Fail to verify delegation certificate

I tried to pass identity using the key file as below.

public async init(host: string, idlFactory: IDL.InterfaceFactory, canisterId: string, keyFile?: string) : Promise<void> {
        try {
            let identity = undefined;
            if (keyFile) {
                const rawKey = fs
                    .readFileSync(keyFile, 'utf8')
                    .toString()
                    .replace("-----BEGIN EC PRIVATE KEY-----", "")
                    .replace("-----END EC PRIVATE KEY-----", "")
                    .trim();
                    console.log(rawKey);
                // const rawBuffer = Buffer.from(rawKey, 'utf-8');

                // Convert the pem file to a sha256 hash
                const privKey = Uint8Array.from(sha256(rawKey, { asBytes: true }));

                // Initialize an identity from the secret key
                identity = Secp256k1KeyIdentity.fromSecretKey(
                    Uint8Array.from(privKey).buffer
                );
                console.log(identity.getPrincipal().toText());
            }
            const agent = new HttpAgent({ host, fetch: fetch as any, identity });
            
            // if (process.env.PRODUCTION === undefined || process.env.PRODUCTION !== 'prod') {
            //     await agent.fetchRootKey();
            // }

            this.actor = Actor.createActor(idlFactory,{
                agent,
                canisterId,
            });
        } catch (err) {
            return Promise.reject(err);
        }
    }

I’m getting an error fail to verify delegation certificate
I printed out the principle as well and the generated one is different than my actual principle id.
I really appriciate someone can help me to resolve this issue.

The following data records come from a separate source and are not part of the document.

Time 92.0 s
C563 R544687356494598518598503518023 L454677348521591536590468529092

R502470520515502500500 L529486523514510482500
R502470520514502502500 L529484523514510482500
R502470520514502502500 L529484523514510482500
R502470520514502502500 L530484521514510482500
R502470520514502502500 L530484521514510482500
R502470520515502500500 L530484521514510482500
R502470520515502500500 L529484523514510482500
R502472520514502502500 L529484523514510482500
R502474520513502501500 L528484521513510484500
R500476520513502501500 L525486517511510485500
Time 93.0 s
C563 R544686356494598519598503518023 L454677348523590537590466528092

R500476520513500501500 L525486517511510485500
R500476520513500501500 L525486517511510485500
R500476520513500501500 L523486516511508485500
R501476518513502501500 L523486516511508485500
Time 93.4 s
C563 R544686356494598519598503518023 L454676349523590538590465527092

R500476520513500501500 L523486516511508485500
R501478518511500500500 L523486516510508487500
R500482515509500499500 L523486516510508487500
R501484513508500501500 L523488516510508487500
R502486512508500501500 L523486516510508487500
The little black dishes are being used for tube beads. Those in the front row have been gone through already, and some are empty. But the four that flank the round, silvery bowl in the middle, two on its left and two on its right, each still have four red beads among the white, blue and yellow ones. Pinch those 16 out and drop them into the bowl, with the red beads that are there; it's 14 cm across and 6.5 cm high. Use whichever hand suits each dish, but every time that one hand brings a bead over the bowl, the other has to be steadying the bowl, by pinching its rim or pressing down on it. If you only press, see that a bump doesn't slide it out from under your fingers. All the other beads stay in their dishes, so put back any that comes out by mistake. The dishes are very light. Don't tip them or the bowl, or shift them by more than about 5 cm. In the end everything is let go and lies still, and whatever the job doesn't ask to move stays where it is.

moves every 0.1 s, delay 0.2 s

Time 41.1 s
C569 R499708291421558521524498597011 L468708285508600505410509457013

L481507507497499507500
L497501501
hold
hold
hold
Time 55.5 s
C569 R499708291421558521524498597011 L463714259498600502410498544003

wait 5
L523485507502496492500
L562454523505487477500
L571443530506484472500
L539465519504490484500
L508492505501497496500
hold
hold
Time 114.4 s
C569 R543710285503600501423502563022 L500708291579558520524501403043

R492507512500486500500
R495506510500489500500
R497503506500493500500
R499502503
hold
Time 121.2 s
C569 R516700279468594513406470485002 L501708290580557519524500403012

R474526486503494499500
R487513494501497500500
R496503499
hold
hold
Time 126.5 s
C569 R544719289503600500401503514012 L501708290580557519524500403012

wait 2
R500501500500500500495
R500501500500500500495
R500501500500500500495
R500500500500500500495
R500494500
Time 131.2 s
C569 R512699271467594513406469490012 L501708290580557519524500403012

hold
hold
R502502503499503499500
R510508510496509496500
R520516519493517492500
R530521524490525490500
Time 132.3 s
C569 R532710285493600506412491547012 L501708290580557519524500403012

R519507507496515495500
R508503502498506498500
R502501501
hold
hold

I tried quite a bit too (see this post) but did not manage to make it neither.

At the end of the day, if your goal is to reproduce itentities from dfx in agent-js, it might just unfortunately not be possible at the moment :point_right: Using @dfinity/agent in node.js - #39 by kpeacock

It’s definitely possible to get a reproducible identity from a PEM file, but reproducing the exact behavior from the Rust library used by dfx to parse .pem files takes a lot of work.

I suggest structuring your code with the assumption of multiple controllers or privileged users, and then using a separate identity in JS from your command line

Thanks for the reply @kpeacock. Actually, What I’m trying to do is that deploy a serverless application that interacts with the ICP

Any updates on this?

Could rust be an option for you for this project? Rust is often touted as the future of serverless, and for good reasons.

Thanks for the reply @GLdev. I wrapped a nestjs project inside my serverless application that has been written in Typescript. So using Rust maybe not be possible for me. Is there any other way to set identity in the javascript client?

I would go the route suggested in another post: create an arbitrary identity and add it in your ACL on the canister side, so you can accept messages from it. A new feature of dfx is that you can add multiple controllers, so that could also be done.

Basically with this new feature you shouldn’t need to add the exact same key from dfx to your serverless functions. You can use different identities and just add them as controllers / in the ACL

Could you share some useful resources with me?
Another quick question if you could help, I printed out the caller’s identity in a canister function in my local development environment and I called the function from Nodejs client by fetching the root key. It doesn’t match the principal id of mine. Why is that?

I was possible to generate the principle id as in the following post and generated a new identity using the keysmith tool. Use seeds example.

It’ll be very useful if someone can document these since a lot of developers facing the same kind of issues. Thank you very much for helping me guys.